Adopting and sustaining a Virtual Fracture Clinic model in the District Hospital setting - a quality improvement approach

Affiliations

Adopting and sustaining a Virtual Fracture Clinic model in the District Hospital setting - a quality improvement approach

Kartik Logishetty. BMJ Qual Improv Rep. .

Erratum in

  • Correction.
    [No authors listed] [No authors listed] BMJ Qual Improv Rep. 2017 Mar 1;6(1):u220211.w7861corr1. doi: 10.1136/bmjquality.u220211.w7861corr1. eCollection 2017. BMJ Qual Improv Rep. 2017. PMID: 28316786 Free PMC article.

Abstract

Virtual Fracture Clinics (VFCs) are an alternative to the conventional fracture clinics, to manage certain musculoskeletal injuries. This has recently been reported as a safe, cost-effective and efficient care model. As demonstrated at vanguard sites in the United Kingdom, VFCs can enhance patient care by standardising treatment and reducing outpatient appointments.

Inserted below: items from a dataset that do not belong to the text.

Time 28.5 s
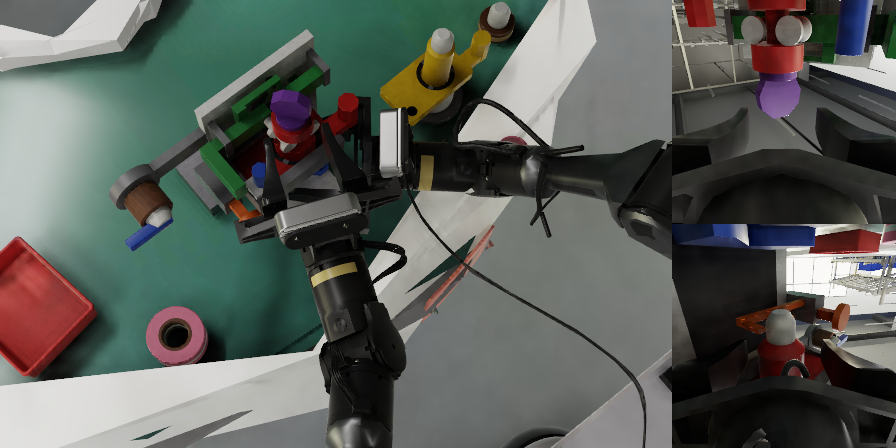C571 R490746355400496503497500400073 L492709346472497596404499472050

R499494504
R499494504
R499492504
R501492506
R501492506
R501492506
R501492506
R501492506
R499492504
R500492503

This project demonstrates how a Quality Improvement approach was applied to introduce VFCs in the District General Hospital setting. We demonstrate how undertaking Process Mapping, Driver Diagrams, and Stakeholder Analysis can assist implementation. We discuss Whole Systems Measures applicable to VFCs, to consider how robust and specific data collection can progress this care model. Three Plan-Do-Study-Act cycles led to a change in practice over a 21-month period. Our target for uptake of new patients seen in VFCs within 6 months of starting was set at 50%. It increased from 0% to 56.1% soon after introduction, and plateaued at an average of 56.4% in the six-months before the end of the study period. Careful planning, frequent monitoring, and gathering feedback from a multidisciplinary team of varying seniority, were the important factors in transitioning to, and sustaining, a successful VFC model.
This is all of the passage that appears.